Bracken
Bracken copied to clipboard
Question: Would it be possible to concatenate the braken read assignments from 2 different databases (1 bacterial database & 1 viral database)?
Hi all,
I couldn't find relevant discussions or information on the topic and that's why I am initiating this discussion here. I tried searching for this topic in this GitHub repo, but couldn't find it.

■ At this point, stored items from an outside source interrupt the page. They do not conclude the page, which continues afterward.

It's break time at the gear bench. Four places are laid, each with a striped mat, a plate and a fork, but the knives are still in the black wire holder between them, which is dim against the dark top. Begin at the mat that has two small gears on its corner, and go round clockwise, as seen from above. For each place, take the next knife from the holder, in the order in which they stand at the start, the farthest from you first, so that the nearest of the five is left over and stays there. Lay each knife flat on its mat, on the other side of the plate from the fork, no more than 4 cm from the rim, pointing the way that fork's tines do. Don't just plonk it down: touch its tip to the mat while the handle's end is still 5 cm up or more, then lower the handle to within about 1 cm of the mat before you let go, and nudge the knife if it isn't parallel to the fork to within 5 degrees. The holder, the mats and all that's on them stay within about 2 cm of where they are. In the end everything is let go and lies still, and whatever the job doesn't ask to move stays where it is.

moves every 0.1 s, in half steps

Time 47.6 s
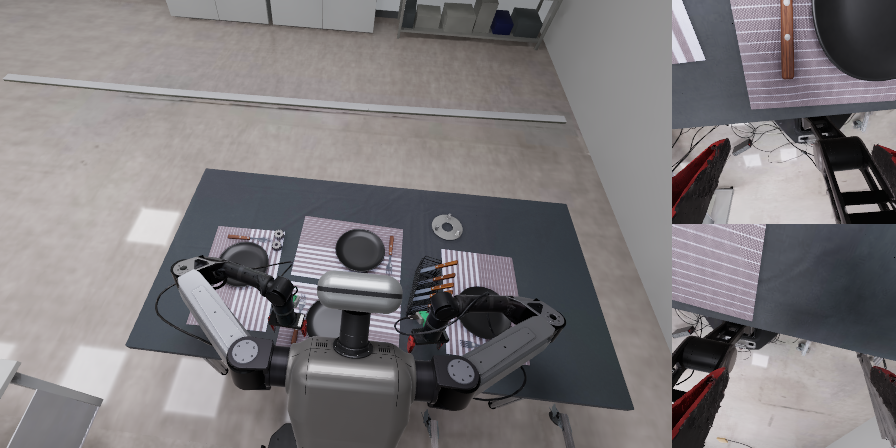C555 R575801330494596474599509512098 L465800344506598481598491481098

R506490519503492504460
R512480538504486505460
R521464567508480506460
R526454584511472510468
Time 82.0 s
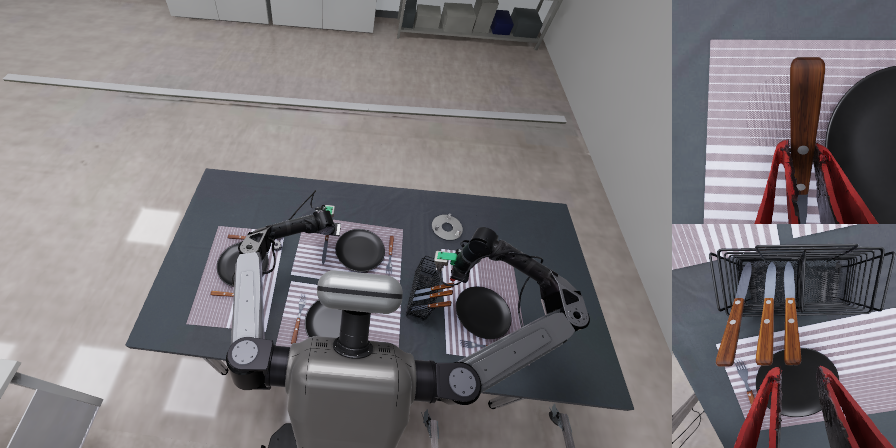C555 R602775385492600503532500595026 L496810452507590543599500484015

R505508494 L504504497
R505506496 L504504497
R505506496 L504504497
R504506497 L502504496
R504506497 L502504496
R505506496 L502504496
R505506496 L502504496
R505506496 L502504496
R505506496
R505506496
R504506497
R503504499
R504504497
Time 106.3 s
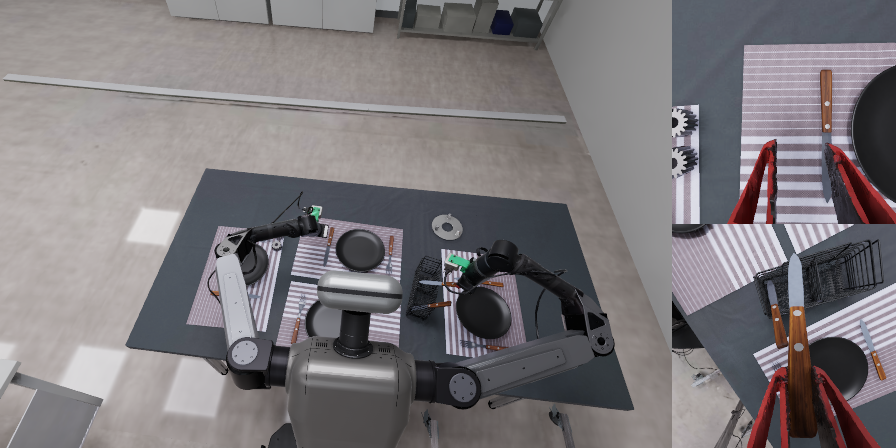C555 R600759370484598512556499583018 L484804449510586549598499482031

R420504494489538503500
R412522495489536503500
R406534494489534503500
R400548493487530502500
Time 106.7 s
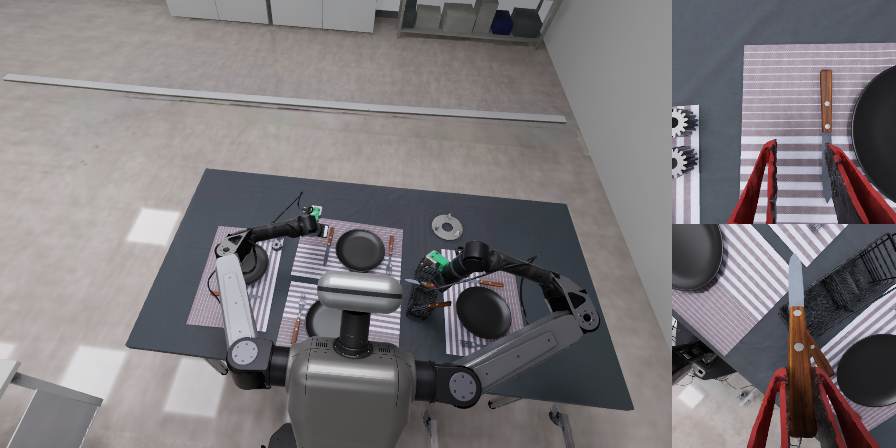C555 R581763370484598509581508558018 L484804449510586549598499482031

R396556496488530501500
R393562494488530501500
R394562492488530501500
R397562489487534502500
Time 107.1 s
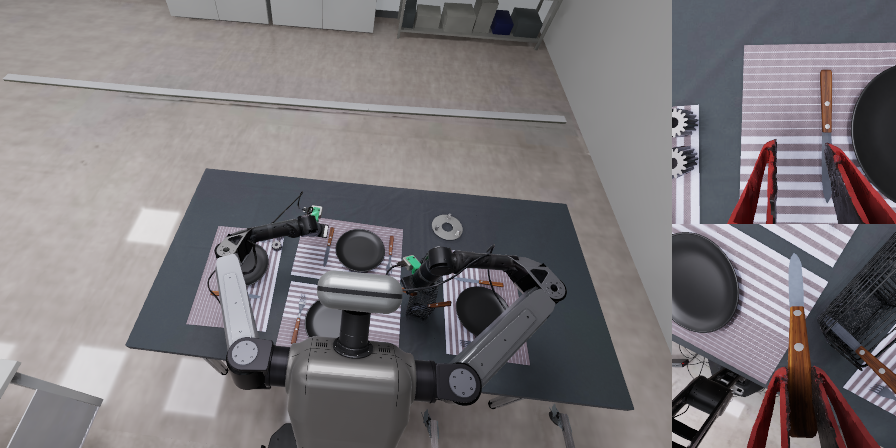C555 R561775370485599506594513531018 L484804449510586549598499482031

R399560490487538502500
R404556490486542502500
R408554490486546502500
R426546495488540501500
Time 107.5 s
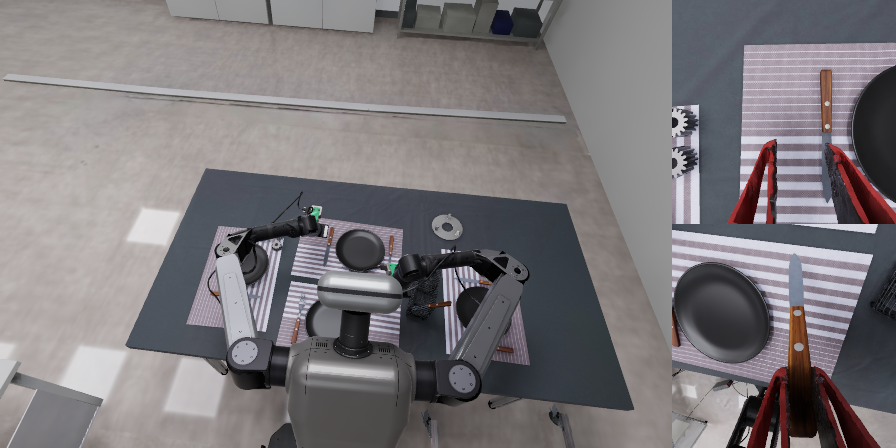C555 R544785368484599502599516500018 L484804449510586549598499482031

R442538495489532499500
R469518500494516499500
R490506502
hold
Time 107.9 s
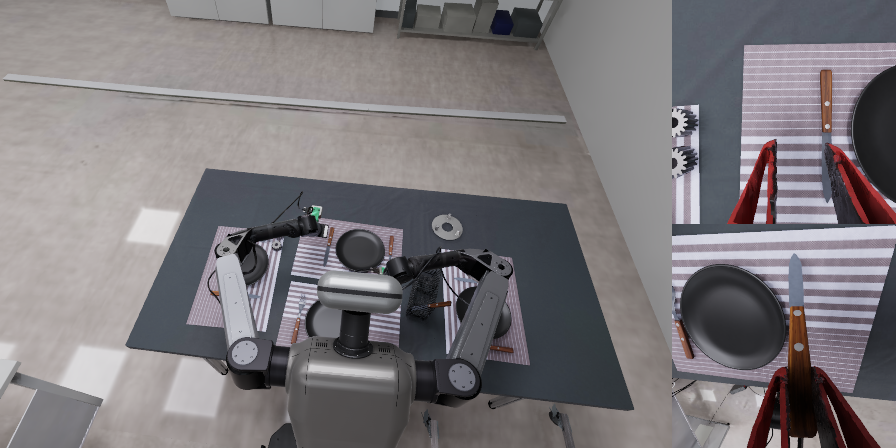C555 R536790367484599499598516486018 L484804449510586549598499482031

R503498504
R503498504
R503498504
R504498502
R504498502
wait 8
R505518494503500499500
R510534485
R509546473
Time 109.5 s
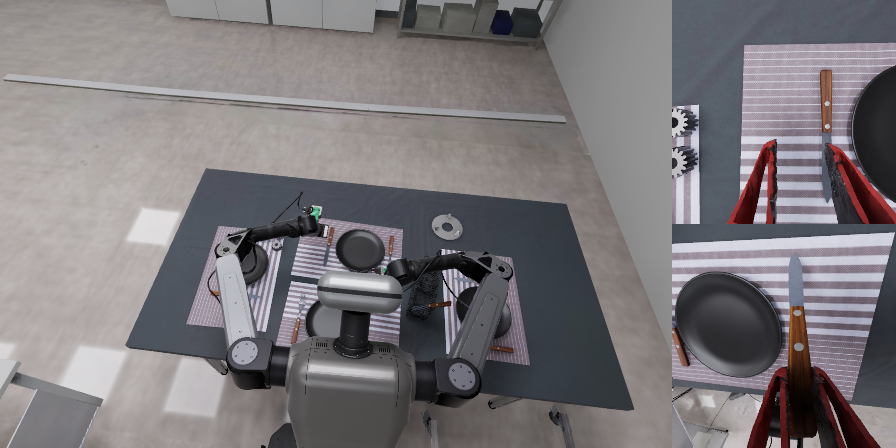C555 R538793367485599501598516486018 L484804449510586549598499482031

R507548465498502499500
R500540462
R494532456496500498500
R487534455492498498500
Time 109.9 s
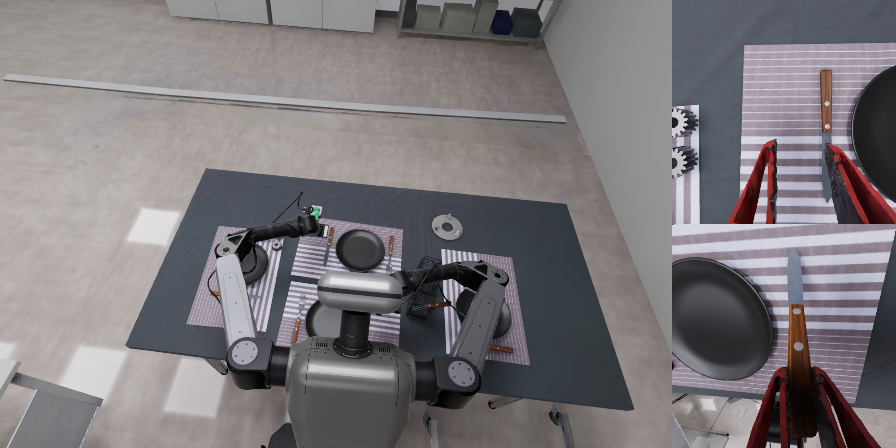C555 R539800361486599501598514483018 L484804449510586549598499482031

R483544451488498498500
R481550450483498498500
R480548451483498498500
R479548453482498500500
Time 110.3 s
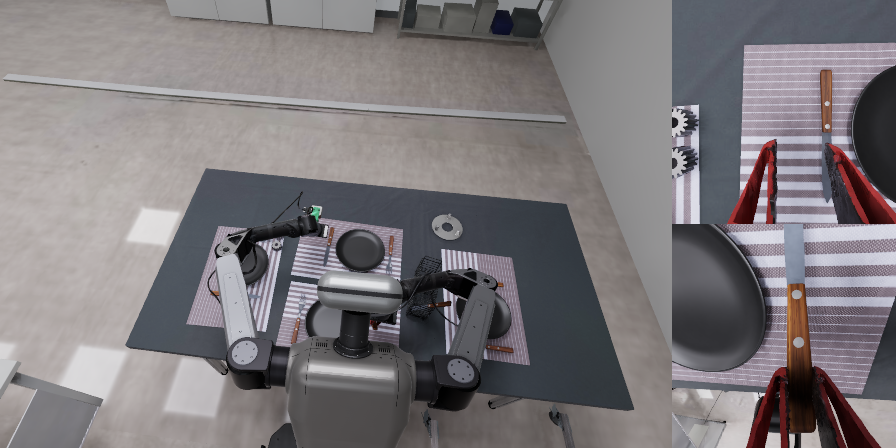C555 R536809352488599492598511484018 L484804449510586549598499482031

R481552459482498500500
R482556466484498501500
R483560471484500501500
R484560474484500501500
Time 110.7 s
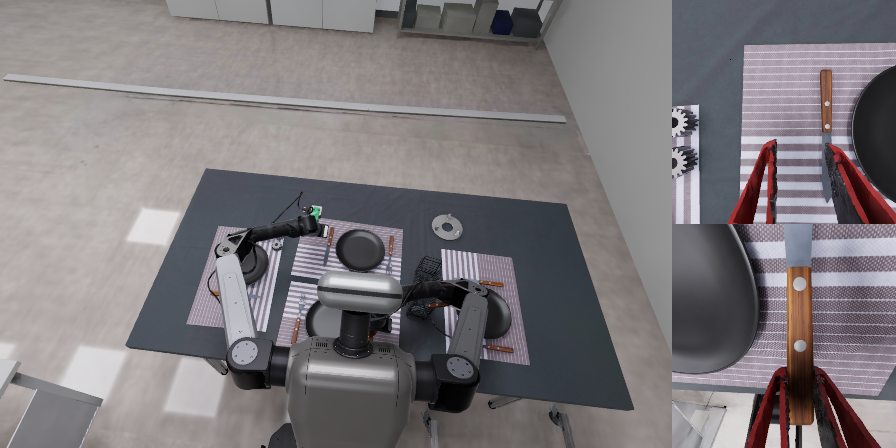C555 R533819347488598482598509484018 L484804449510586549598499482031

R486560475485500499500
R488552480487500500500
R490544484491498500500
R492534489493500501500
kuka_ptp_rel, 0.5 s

So, I am trying to classify my metagenomic reads using 2 standard databases (GTDB & PlusPF ) separately. I ran Kraken-Braken (with the same database for both steps) on all my samples. So, now I have 2 feature tables (1 with the GTDB read counts and 1 with the PlusPF read counts).
Is it valid to merge unique features (for each database) from different databases for classification purposes? This is for expanding taxonomic coverage. I want to study the ecology of the taxa within these samples.
Why merge 2 different database features? GTDB has standardized and reassigned bacterial and archaeal genomes/taxa with the phylogeny information in addition to the genomic input. Therefore, I get more accurate within Bacterial and Archaeal kingdom classifications.
PlusPF database is created from genomes of almost all domains of life (excluding plant genomes). My samples most likely have a lot of viral genomes as well. I am only interested in the fungal and viral taxa from this database.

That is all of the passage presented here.